Explore head-to-head clinical comparisons of other medications in the same therapeutic classes.
Common clinical questions about SODIUM PHENYLACETATE AND SODIUM BENZOATE vs AMINOPHYLLINE IN SODIUM CHLORIDE 0.45%, answered by our medical review team.
SODIUM PHENYLACETATE AND SODIUM BENZOATE is a Ammonia Detoxicant that works by Sodium phenylacetate and sodium benzoate provide an alternative pathway for nitrogen excretion in patients with urea cycle disorders. Phenylacetate conjugates with glutamine to form phenylacetylglutamine, which is renally excreted, thereby eliminating waste nitrogen. Benzoate conjugates with glycine to form hippurate, which is also excreted in urine, removing ammonia precursors.. AMINOPHYLLINE IN SODIUM CHLORIDE 0.45% is a Electrolyte that works by Aminophylline is a complex of theophylline and ethylenediamine, acting as a phosphodiesterase inhibitor, increasing intracellular c AMP levels; nonselective adenosine receptor antagonist; enhances cardiac inotropy, bronchodilation, and CNS stimulation.. They differ in pharmacokinetic profiles, FDA-approved indications, and side effect profiles.

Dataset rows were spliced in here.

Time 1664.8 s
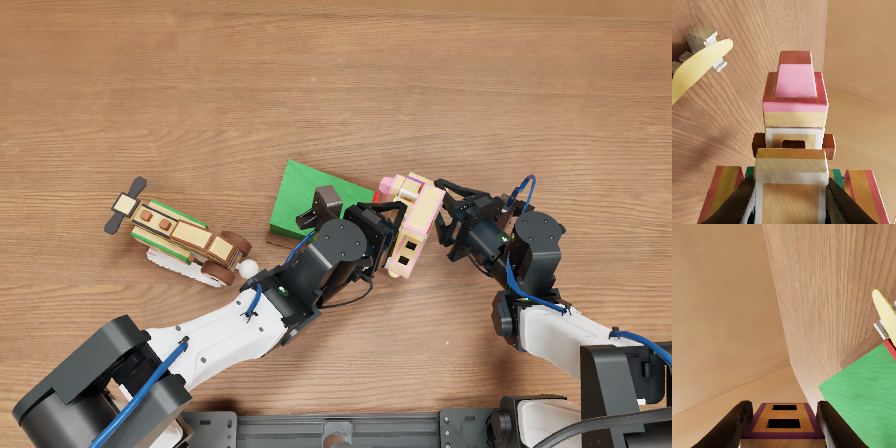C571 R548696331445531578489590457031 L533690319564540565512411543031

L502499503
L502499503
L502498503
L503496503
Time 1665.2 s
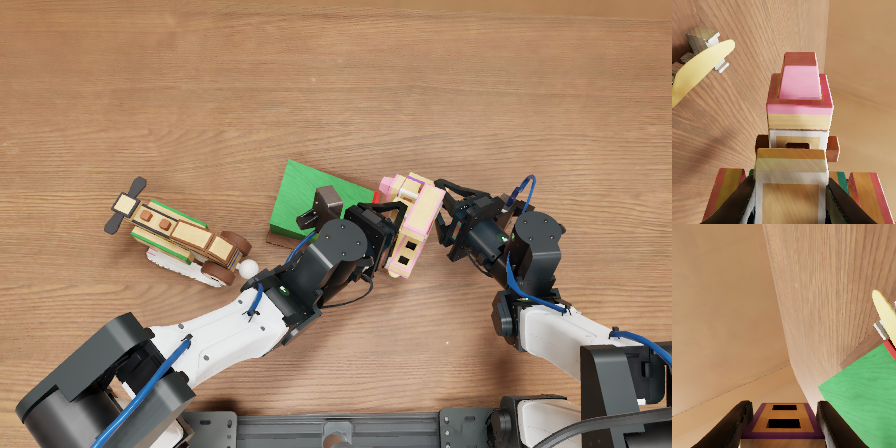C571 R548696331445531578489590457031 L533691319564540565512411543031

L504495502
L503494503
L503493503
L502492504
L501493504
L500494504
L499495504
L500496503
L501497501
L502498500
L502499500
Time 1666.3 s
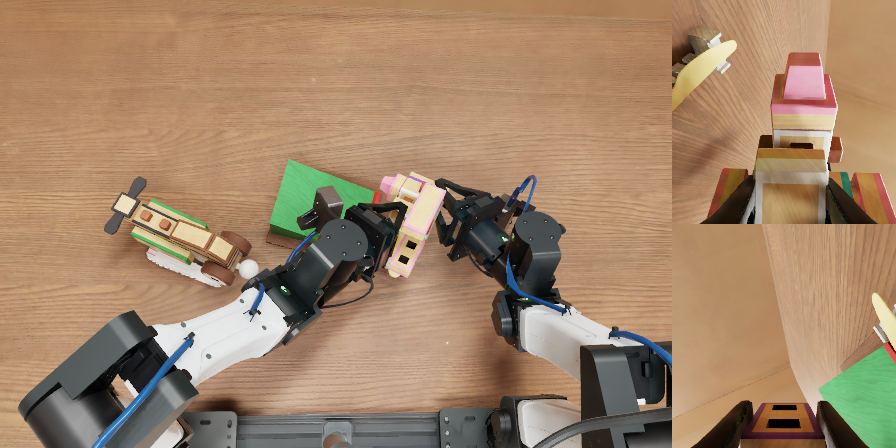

Potency comparisons between SODIUM PHENYLACETATE AND SODIUM BENZOATE and AMINOPHYLLINE IN SODIUM CHLORIDE 0.45% depend on the specific clinical indication. These are agents from distinct pharmacological classes and are not directly interchangeable by dose. A physician or clinical pharmacist should guide any therapeutic switching decisions.
The standard adult dose of SODIUM PHENYLACETATE AND SODIUM BENZOATE is: Intravenous: Loading dose of 5.5 g/m² over 90-120 minutes, then continuous infusion of 5.5 g/m² over 24 hours.. The standard adult dose of AMINOPHYLLINE IN SODIUM CHLORIDE 0.45% is: Loading dose: 5-6 mg/kg IV over 20-30 minutes, then continuous infusion: 0.5-0.7 mg/kg/hour IV.. Dosing should always be individualized based on indication, renal and hepatic function, age, and other patient factors.

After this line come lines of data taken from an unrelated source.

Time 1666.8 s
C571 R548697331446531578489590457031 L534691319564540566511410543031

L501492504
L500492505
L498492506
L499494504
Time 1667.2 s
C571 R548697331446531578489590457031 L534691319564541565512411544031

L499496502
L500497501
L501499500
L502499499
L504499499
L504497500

No direct drug-drug interaction has been formally documented between SODIUM PHENYLACETATE AND SODIUM BENZOATE and AMINOPHYLLINE IN SODIUM CHLORIDE 0.45% in current clinical databases. However, individual patient risk factors including other medications, organ function, and comorbidities should always be evaluated by a qualified healthcare provider.

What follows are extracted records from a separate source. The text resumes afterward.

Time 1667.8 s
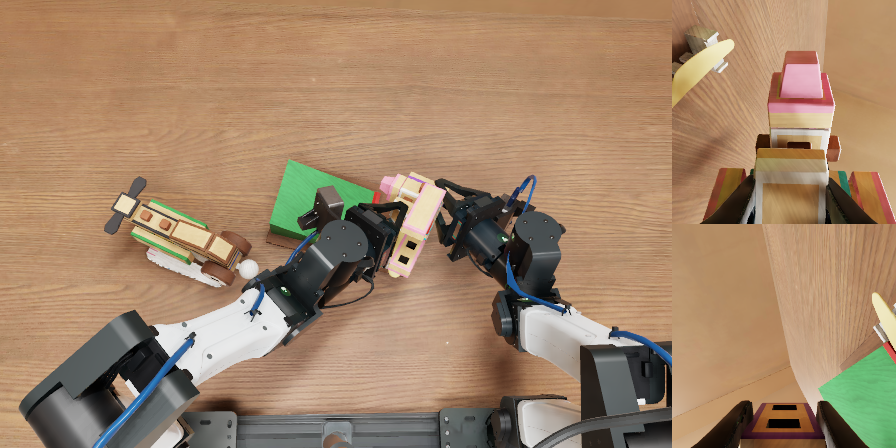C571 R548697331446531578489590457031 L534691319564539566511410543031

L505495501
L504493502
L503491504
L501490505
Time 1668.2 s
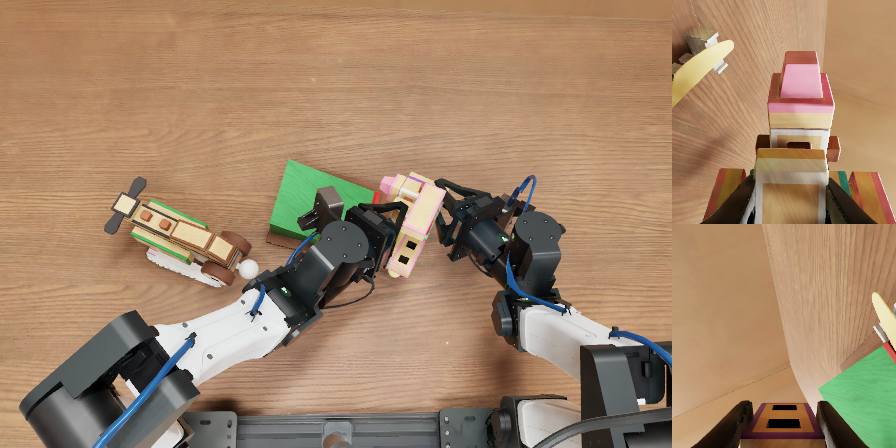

The maternal-fetal safety profiles differ. SODIUM PHENYLACETATE AND SODIUM BENZOATE is classified as Category C. FDA Pregnancy Category C. Animal studies with sodium phenylacetate and sodium benzoate at doses equivalent to human therapeutic exposure have shown teratogenic effects (skeletal an. AMINOPHYLLINE IN SODIUM CHLORIDE 0.45% is classified as Category A/B. First trimester: Limited data; no increased risk of major malformations observed in human studies. Second and third trimesters: Risk of fetal tachycardia and jitteriness with high . Always consult a maternal-fetal medicine specialist before taking either drug during pregnancy or lactation.